七味さんはかけたがる
ベル
第1話「隣の席のOLさんが、何にでも七味をかける件について」
会社の昼休み。俺はコンビニで買った弁当を机に広げ、ふう、と小さく息をついた。
隣の席のOLさん――通称「七味さん」も、静かに自分の弁当を広げている。
名前はたしか……えっと、佐原さん。
でも部署ではほとんどの人が彼女のことを「七味さん」と呼ぶ。もちろん、あだ名だ。
なぜかというと――彼女はどんな料理にも七味唐辛子をかけるからだ。
今日の彼女のランチは、和風ハンバーグ弁当。
「え、それにもかけるんですか?」
思わず声が出てしまった。
「うん」
佐原さんはクールな顔でうなずきながら、マイ七味を取り出した。
それは、市販のものでは見かけたことのない、小瓶に入ったこだわりの七味だった。
俺はその見慣れないラベルに目を奪われながら、つい口を開く。
「いつも、かけてますよね。七味」
「そうだね。だいたい、毎日」
「なんでそんなに七味が好きなんですか?」
彼女は七味をふりかけながら、小さく笑った気がした。
「なんでだろう。
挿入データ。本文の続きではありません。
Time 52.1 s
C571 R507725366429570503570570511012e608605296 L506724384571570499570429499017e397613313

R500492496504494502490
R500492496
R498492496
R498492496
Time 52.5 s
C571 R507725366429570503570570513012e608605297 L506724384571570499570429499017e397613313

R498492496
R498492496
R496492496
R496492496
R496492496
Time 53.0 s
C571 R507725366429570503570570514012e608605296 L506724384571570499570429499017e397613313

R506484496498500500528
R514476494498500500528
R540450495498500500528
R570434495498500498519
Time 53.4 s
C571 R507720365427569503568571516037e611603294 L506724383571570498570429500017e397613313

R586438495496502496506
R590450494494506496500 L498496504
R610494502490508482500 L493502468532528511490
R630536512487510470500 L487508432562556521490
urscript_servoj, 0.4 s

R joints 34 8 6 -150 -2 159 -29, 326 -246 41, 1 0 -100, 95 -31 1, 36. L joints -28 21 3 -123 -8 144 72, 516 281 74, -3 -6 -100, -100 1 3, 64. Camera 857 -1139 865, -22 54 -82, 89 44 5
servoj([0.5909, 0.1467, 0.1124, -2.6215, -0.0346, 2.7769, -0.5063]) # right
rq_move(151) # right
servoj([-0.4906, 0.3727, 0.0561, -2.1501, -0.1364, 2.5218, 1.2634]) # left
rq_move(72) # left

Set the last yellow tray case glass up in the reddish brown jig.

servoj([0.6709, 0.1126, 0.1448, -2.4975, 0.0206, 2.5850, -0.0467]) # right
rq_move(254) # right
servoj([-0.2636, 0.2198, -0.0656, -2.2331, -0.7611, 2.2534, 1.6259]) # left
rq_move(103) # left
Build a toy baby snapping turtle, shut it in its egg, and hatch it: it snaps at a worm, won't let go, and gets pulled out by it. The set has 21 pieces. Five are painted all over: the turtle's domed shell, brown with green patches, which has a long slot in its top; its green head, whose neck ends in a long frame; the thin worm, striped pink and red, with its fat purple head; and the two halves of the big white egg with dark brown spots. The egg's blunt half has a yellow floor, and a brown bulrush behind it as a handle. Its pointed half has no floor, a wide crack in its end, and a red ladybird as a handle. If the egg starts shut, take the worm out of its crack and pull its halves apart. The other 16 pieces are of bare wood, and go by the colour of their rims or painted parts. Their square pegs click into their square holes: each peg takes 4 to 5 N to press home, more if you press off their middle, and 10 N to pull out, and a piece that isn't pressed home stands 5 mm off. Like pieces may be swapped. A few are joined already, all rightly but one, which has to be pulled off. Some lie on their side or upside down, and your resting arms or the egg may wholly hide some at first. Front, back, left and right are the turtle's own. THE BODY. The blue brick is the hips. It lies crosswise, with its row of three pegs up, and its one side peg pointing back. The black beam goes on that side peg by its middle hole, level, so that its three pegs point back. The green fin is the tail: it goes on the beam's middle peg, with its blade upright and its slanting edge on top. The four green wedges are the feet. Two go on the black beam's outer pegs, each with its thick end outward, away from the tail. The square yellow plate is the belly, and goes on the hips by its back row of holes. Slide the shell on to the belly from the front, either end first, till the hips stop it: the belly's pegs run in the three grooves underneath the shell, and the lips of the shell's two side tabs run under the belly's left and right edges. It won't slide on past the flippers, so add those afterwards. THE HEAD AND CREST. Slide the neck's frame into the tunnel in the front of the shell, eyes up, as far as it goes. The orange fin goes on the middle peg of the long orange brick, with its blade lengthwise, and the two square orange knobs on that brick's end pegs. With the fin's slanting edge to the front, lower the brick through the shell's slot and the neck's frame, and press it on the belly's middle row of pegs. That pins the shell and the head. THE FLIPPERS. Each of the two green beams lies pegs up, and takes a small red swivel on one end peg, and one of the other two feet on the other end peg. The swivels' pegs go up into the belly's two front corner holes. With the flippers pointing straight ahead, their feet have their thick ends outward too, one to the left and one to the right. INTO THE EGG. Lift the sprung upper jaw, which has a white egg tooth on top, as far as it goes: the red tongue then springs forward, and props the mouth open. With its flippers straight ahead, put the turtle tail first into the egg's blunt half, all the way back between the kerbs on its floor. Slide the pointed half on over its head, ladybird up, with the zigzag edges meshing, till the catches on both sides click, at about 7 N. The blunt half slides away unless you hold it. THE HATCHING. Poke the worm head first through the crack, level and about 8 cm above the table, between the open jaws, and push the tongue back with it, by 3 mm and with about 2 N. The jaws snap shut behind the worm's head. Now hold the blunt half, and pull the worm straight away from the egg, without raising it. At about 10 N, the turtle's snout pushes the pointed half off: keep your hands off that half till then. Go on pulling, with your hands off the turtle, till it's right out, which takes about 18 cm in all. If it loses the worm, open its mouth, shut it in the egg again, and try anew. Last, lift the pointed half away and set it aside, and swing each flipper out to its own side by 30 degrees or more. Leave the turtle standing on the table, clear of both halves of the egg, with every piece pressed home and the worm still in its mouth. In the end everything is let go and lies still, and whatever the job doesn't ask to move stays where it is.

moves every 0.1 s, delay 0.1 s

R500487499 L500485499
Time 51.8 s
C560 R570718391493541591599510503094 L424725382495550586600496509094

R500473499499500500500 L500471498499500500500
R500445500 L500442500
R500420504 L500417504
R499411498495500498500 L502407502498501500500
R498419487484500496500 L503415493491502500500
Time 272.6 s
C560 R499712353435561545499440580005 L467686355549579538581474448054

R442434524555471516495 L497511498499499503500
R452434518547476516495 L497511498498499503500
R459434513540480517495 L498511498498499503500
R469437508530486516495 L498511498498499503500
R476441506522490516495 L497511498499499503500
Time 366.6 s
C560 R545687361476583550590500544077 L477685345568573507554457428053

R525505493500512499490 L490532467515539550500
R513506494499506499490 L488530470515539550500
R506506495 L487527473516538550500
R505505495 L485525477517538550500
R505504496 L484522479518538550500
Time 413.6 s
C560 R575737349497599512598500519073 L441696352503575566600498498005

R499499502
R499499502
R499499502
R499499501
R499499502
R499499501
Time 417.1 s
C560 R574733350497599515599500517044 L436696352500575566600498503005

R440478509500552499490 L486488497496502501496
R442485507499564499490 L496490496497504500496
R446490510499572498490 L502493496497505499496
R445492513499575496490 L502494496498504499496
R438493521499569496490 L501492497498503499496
母親の影響かも。……子どもの頃から、七味の味がすると安心するんだよね」
七味で安心……?
俺の頭の中には、辛いもの=刺激というイメージしかないので、ちょっと意外だった。
「田中くんは、辛いの苦手そうだね」
「えっ、そんなこと……あります」
うっかり正直に答えてしまった。
佐原さんは特に何も言わず、淡々と七味のかかったハンバーグを口に運んだ。
その瞬間、ほんの少しだけ、彼女の表情がゆるんだ気がした。
ふわっと微笑んだような、気のせいだったような。
クールな彼女が、七味をかけた料理を食べるときだけ、ちょっと幸せそうな顔をする――
そんなことに気づいたのは、俺だけかもしれない。
その日を境に、俺は昼休みに彼女の食事が少し気になるようになってしまった。